«Je me suis baigné dans le Cahabón. Mon corps et mon esprit en avaient besoin, comme une sorte de guérison. » C’est de cette façon que Bernardo Caal Xol a célébré sa libération. Cela fait 25 jours que cet activiste guatémaltèque de 50 ans est sorti de prison. « Les conditions étaient insalubres. La cellule était surpeuplée et la chaleur étouffante. Mais la vraie torture, c’était de ne pas pouvoir sortir à l’air libre durant huit mois, à cause du COVID. Avec votre lit comme seul espace de vie », se souvient-il péniblement.
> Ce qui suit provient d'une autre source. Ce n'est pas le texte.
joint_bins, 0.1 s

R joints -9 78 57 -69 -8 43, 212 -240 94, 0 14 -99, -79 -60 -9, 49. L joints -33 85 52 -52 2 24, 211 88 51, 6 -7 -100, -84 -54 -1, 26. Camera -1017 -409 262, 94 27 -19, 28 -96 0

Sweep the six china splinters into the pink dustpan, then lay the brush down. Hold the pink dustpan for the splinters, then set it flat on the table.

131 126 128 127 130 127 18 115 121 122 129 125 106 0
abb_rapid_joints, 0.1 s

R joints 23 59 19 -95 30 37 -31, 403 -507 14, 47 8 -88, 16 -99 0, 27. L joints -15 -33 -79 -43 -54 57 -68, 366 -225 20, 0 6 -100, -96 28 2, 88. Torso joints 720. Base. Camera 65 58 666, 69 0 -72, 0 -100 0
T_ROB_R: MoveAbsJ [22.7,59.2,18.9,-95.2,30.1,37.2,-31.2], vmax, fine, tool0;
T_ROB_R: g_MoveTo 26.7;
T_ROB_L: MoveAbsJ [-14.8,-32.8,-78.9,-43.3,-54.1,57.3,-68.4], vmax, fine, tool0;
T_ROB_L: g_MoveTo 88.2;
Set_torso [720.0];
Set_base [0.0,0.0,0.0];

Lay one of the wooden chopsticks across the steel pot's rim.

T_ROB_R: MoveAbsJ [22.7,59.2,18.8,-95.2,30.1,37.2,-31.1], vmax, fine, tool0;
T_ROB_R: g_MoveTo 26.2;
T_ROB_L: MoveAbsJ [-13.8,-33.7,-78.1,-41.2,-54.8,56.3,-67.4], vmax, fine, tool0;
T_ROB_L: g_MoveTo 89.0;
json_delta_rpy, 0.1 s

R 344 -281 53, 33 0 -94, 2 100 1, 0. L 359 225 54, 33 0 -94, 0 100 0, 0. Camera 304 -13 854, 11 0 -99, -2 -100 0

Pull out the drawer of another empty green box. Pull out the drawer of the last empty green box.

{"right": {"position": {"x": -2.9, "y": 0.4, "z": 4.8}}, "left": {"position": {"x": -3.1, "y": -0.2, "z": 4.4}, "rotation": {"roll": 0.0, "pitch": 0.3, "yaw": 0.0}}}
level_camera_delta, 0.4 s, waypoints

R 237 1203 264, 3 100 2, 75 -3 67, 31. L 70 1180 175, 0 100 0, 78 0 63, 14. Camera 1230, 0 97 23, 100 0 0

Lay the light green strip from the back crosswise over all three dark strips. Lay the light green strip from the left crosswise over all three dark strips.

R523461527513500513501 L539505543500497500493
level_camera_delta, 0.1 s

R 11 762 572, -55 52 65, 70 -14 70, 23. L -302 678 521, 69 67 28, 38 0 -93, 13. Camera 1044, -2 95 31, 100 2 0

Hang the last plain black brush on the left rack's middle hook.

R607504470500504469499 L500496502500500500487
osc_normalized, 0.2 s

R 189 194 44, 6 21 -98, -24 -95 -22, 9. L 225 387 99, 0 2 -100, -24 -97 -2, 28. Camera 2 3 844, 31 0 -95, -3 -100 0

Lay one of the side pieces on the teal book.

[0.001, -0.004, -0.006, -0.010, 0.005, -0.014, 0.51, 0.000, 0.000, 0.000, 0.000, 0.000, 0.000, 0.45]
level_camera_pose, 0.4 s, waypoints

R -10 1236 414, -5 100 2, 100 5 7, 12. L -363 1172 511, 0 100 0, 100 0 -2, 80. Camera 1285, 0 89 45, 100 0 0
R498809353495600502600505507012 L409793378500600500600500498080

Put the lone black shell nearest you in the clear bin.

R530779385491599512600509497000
« Nous dépendons du Cahabón comme source d’eau et d’approvisionnement. À force que des entreprises pompent le fleuve et dévient son cours, l’écosystème est altéré et des villages entiers se sont retrouvés sans eau. »Bernardo Caal Xol
Fatigué, son besoin de récupérer après quatre années d’incarcération ne semble pas chambouler son rythme de vie. Quatre heures du matin ; Bernardo répond au pied levé à la demande d’interview. « Dans nos communautés on se lève même plus tôt, on y est habitués, vous savez », rigole Isabel Matzir, sa compagne depuis vingt ans, militante elle aussi. Il s’agit de la communauté maya q’eqchi’, une population autochtone du Guatemala, principalement établie dans le centre du pays. C’est pour avoir défendu ses droits que cet enseignant et papa de deux adolescentes a été condamné à sept ans de prison. Il passera finalement quatre années derrière les barreaux, libéré pour « bonne conduite ». Mais les charges retenues contre lui n’ont pas été levées.
Bernardo s’est opposé à la construction de deux centrales du projet hydroélectrique Oxec sur un affluent du Cahabón. Ce fleuve de 196 kilomètres qui traverse le territoire q’eqchi’ est sacré dans la religion maya, mais il est plus que cela. « Nous dépendons énormément du Cahabón comme source d’eau et d’approvisionnement. À force que des entreprises pompent le fleuve et dévient son cours, l’écosystème est altéré et des villages entiers se sont retrouvés sans eau. »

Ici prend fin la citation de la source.